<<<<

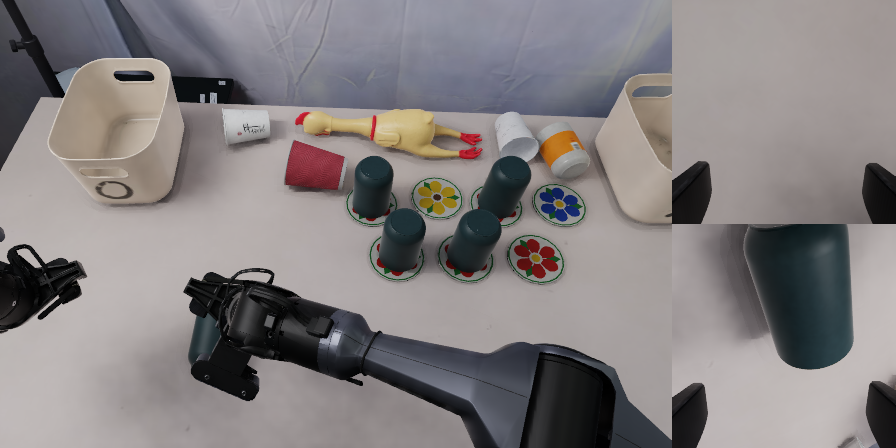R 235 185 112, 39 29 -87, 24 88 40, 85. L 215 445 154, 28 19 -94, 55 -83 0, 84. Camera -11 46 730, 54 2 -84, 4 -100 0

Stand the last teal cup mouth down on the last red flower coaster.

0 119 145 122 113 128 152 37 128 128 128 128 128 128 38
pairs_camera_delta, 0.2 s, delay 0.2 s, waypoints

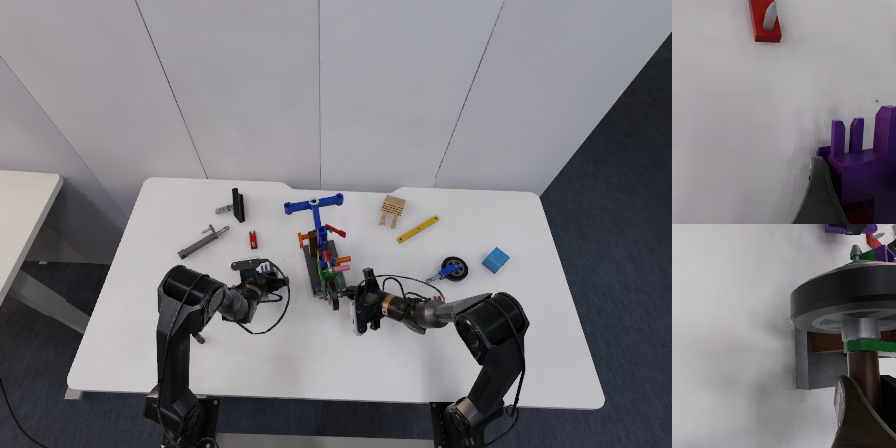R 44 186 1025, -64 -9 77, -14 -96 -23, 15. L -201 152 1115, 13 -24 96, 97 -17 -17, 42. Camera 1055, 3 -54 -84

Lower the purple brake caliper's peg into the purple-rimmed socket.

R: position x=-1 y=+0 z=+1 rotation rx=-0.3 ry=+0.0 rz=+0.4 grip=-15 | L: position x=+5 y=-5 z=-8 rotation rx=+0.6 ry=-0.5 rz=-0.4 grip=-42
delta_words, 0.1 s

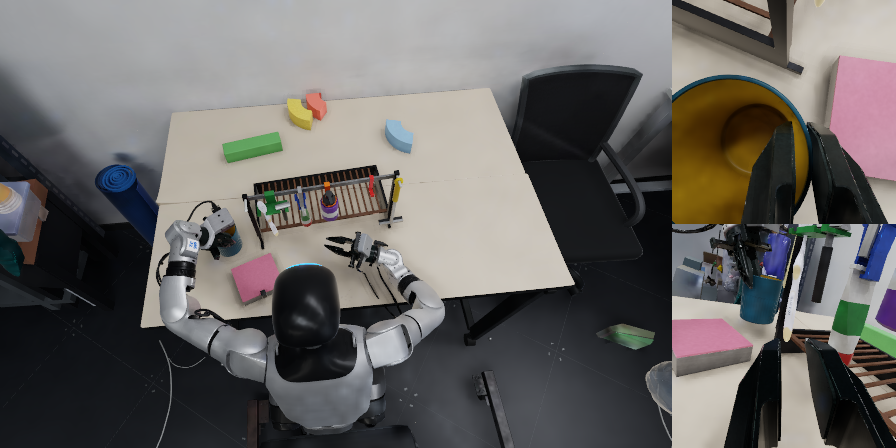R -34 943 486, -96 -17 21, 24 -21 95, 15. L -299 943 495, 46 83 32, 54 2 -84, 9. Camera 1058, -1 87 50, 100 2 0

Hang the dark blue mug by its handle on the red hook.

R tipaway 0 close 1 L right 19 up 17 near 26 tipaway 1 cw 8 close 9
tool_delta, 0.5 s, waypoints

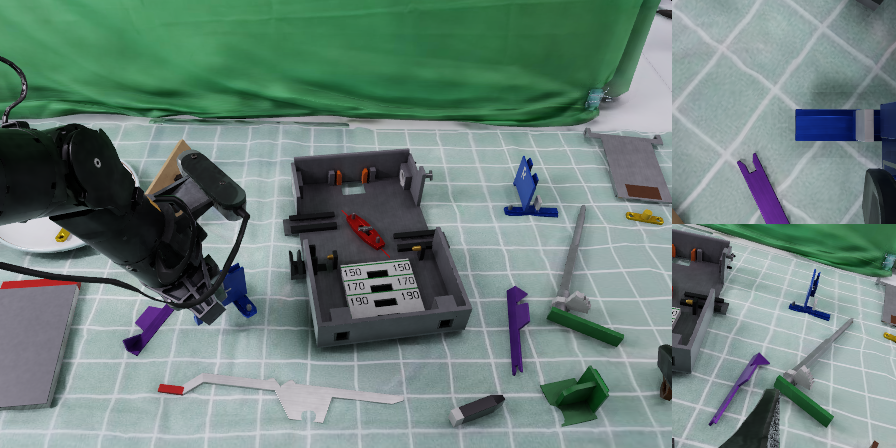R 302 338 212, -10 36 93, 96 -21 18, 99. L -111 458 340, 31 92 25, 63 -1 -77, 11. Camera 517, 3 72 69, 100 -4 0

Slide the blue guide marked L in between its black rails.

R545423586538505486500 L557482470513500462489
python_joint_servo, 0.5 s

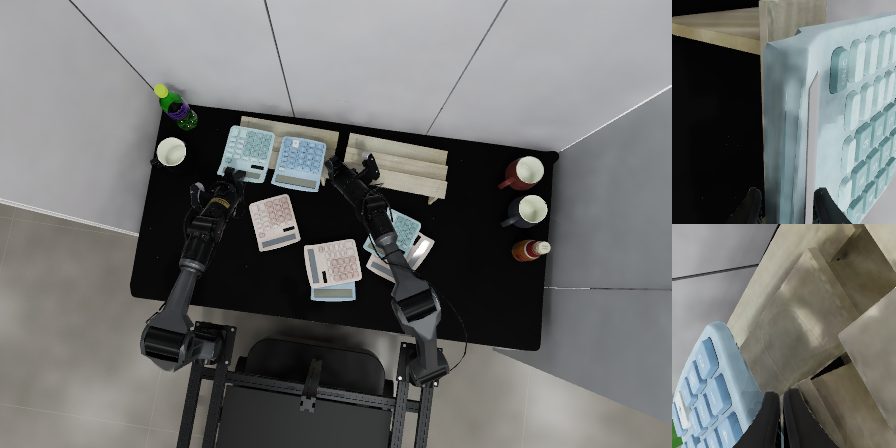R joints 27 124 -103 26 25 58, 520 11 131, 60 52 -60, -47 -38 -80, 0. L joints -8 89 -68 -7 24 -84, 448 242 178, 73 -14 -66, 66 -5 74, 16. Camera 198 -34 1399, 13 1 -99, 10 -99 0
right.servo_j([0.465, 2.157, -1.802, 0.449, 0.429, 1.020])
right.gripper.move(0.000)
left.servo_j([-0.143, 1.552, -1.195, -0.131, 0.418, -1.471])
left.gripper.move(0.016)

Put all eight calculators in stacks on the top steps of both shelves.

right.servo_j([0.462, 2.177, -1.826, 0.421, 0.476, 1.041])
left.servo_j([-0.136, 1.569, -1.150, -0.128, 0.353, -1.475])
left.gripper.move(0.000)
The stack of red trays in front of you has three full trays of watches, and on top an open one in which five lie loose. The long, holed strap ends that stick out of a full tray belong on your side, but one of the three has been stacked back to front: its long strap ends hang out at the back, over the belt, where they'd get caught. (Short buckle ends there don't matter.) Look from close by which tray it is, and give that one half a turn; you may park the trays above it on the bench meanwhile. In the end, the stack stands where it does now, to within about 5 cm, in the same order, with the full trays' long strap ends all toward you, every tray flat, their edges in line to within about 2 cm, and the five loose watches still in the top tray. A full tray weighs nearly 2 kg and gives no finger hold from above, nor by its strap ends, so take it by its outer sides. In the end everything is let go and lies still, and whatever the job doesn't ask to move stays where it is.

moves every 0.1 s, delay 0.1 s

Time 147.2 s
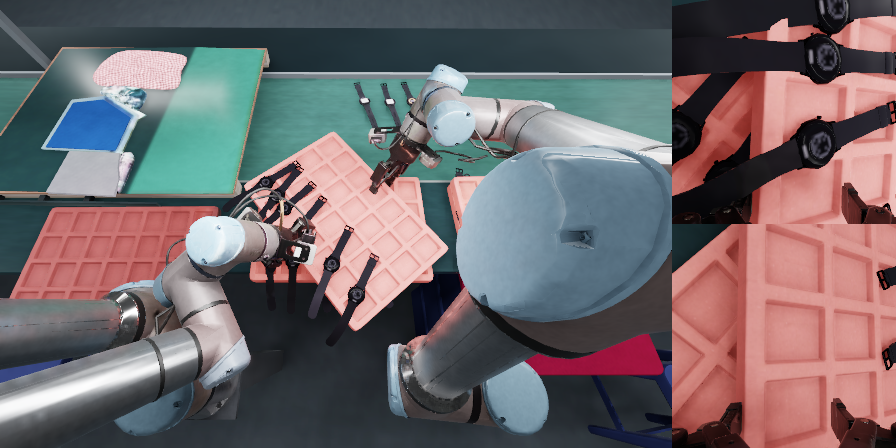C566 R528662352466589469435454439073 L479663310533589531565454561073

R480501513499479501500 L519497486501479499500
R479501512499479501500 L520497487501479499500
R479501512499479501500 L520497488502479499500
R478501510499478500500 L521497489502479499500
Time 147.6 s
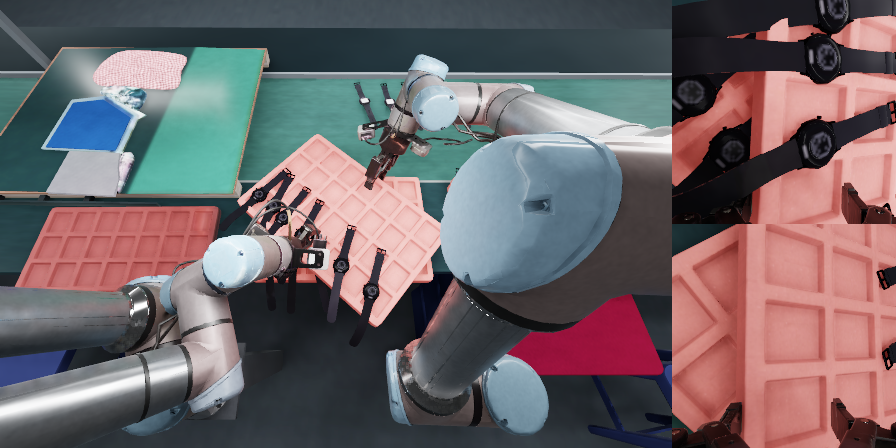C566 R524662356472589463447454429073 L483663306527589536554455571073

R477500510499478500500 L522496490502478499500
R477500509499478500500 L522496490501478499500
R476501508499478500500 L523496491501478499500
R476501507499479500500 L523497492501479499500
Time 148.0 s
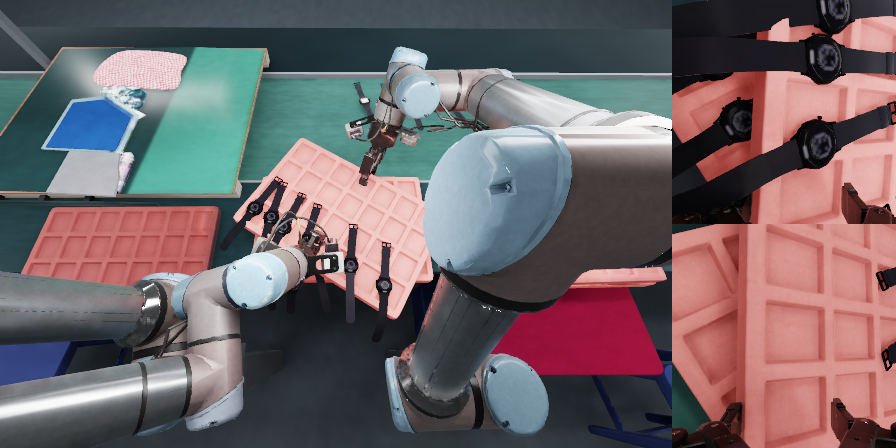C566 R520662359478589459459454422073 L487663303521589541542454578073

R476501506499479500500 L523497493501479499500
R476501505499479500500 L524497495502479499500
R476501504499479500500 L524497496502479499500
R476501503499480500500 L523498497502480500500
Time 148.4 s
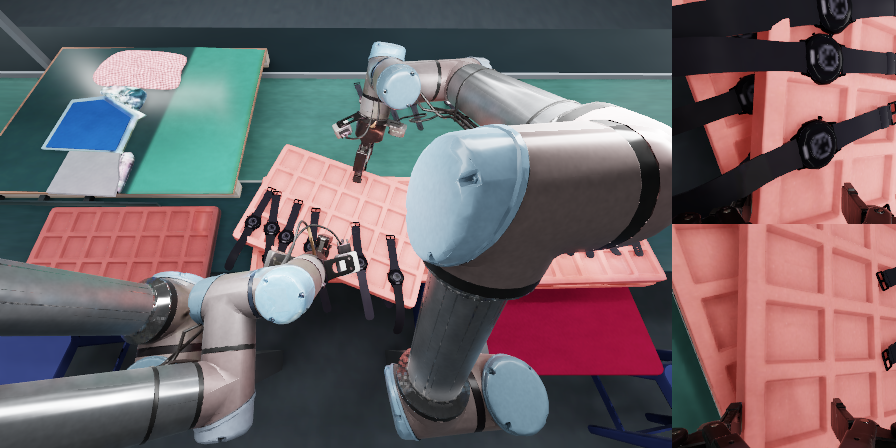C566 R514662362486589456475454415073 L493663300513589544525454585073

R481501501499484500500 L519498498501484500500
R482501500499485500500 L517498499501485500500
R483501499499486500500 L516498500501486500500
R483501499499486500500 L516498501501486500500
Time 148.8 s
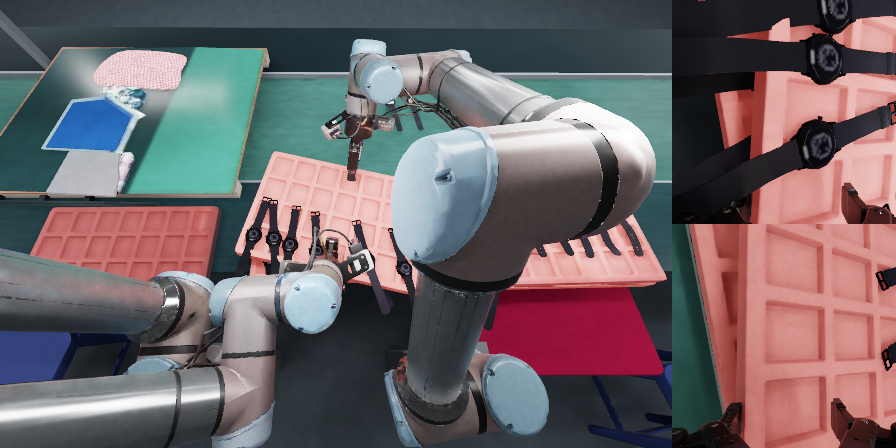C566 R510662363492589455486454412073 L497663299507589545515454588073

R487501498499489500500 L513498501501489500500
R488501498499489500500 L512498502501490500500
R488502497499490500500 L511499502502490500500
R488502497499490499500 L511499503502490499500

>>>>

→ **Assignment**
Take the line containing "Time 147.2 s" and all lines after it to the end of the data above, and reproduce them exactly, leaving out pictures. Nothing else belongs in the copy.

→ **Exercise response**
Time 147.2 s
C566 R528662352466589469435454439073 L479663310533589531565454561073

R480501513499479501500 L519497486501479499500
R479501512499479501500 L520497487501479499500
R479501512499479501500 L520497488502479499500
R478501510499478500500 L521497489502479499500
Time 147.6 s
C566 R524662356472589463447454429073 L483663306527589536554455571073

R477500510499478500500 L522496490502478499500
R477500509499478500500 L522496490501478499500
R476501508499478500500 L523496491501478499500
R476501507499479500500 L523497492501479499500
Time 148.0 s
C566 R520662359478589459459454422073 L487663303521589541542454578073

R476501506499479500500 L523497493501479499500
R476501505499479500500 L524497495502479499500
R476501504499479500500 L524497496502479499500
R476501503499480500500 L523498497502480500500
Time 148.4 s
C566 R514662362486589456475454415073 L493663300513589544525454585073

R481501501499484500500 L519498498501484500500
R482501500499485500500 L517498499501485500500
R483501499499486500500 L516498500501486500500
R483501499499486500500 L516498501501486500500
Time 148.8 s
C566 R510662363492589455486454412073 L497663299507589545515454588073

R487501498499489500500 L513498501501489500500
R488501498499489500500 L512498502501490500500
R488502497499490500500 L511499502502490500500
R488502497499490499500 L511499503502490499500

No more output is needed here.